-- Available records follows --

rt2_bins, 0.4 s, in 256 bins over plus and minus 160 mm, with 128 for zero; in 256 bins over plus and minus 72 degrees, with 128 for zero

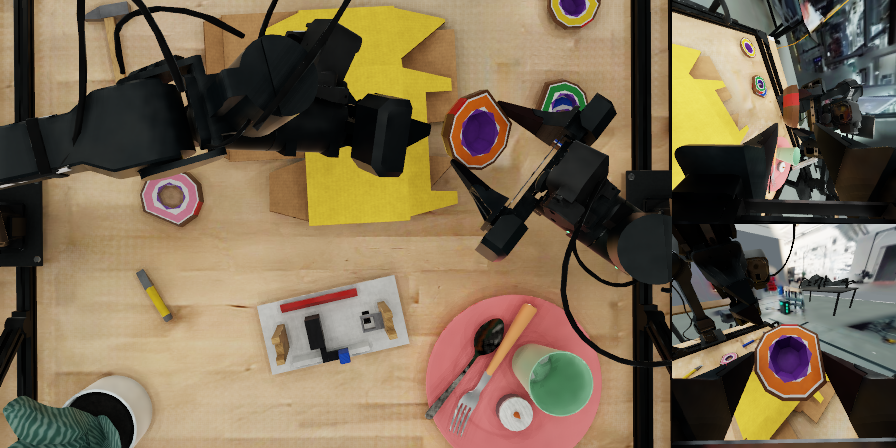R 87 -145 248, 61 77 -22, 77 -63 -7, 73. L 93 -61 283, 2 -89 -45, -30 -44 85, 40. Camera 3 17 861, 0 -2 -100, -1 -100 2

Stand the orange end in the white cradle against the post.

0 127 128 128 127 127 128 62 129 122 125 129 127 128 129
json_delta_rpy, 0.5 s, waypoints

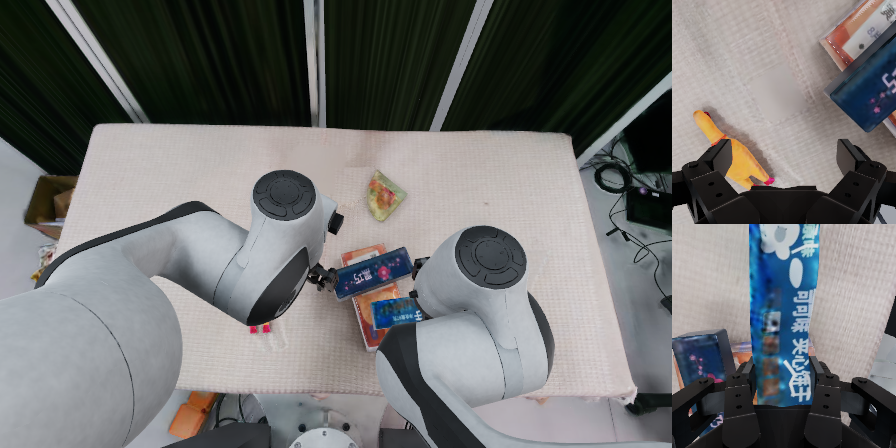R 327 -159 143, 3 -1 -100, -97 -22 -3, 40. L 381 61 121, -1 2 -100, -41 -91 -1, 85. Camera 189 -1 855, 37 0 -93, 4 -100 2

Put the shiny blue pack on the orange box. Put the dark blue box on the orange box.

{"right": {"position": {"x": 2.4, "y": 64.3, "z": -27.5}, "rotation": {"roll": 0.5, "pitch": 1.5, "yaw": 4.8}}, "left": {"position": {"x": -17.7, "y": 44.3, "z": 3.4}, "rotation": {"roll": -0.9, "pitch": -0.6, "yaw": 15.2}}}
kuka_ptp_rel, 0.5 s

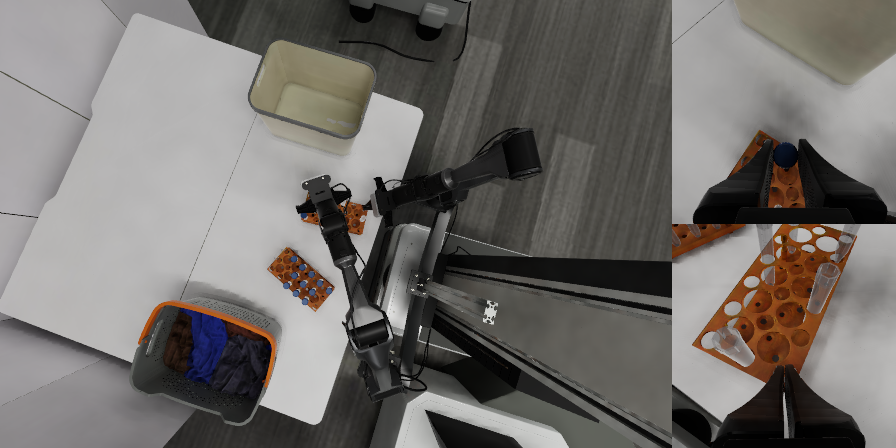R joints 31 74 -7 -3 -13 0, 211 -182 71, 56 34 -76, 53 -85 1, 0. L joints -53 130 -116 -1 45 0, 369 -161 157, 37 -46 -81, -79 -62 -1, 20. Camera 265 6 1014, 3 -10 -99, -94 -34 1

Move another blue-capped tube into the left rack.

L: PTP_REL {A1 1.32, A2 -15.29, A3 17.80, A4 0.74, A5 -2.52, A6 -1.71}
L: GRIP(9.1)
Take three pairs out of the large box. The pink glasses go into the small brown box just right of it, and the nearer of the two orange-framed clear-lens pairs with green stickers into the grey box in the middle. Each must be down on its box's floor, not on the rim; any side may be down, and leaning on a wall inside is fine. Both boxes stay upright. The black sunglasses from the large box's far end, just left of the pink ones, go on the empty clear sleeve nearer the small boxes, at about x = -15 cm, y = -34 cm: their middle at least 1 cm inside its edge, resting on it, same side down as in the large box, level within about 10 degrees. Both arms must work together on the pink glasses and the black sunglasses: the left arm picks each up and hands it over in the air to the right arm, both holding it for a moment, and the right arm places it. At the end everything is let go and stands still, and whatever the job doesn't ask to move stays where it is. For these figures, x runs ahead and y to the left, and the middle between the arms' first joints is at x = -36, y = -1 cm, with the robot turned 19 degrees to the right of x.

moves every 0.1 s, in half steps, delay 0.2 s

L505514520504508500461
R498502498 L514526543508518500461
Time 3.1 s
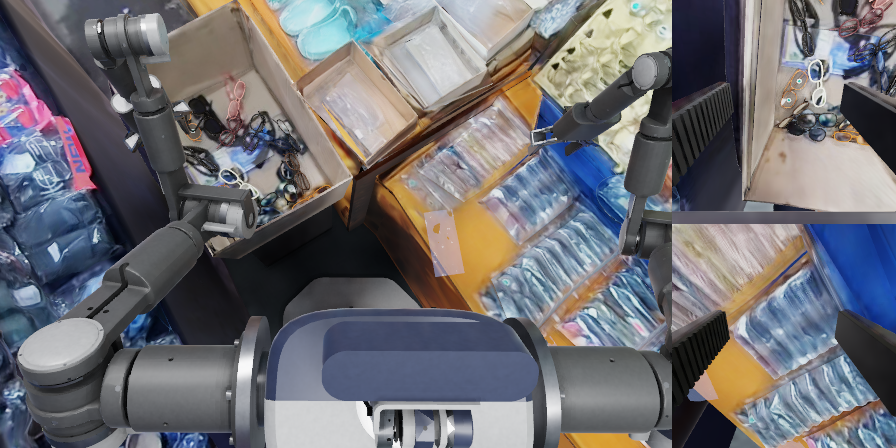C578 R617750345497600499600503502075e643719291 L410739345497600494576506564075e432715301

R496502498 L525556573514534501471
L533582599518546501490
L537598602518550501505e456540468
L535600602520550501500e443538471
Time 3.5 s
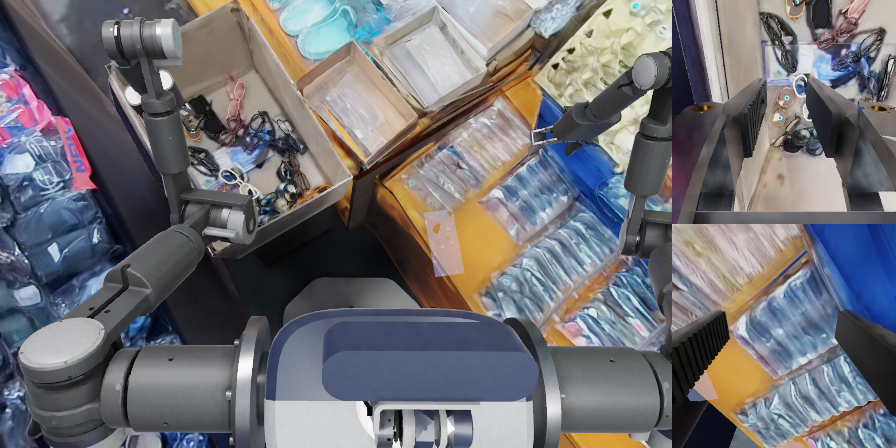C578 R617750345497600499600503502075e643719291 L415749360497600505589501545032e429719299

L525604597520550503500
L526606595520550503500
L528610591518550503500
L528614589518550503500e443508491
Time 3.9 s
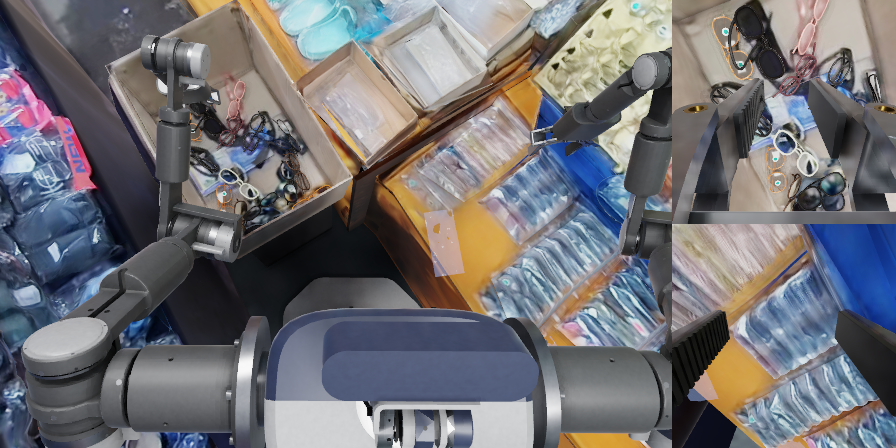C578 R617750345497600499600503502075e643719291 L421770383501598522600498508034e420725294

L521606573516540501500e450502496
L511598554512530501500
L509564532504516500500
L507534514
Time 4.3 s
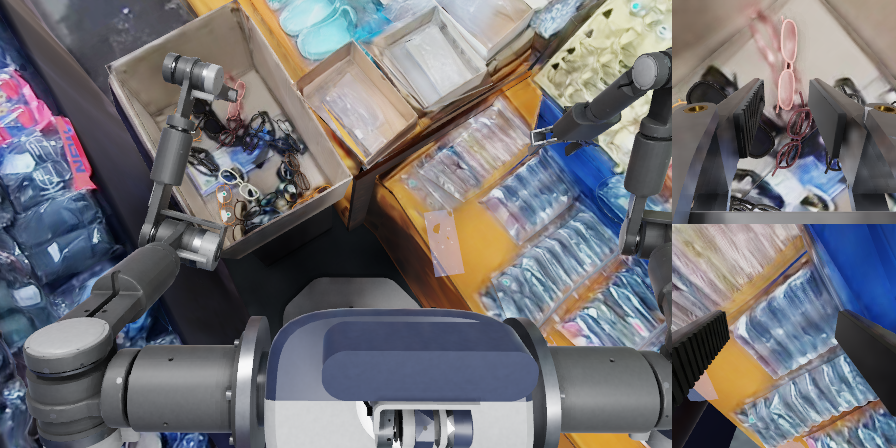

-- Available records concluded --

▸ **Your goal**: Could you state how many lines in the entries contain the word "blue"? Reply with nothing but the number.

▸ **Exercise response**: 2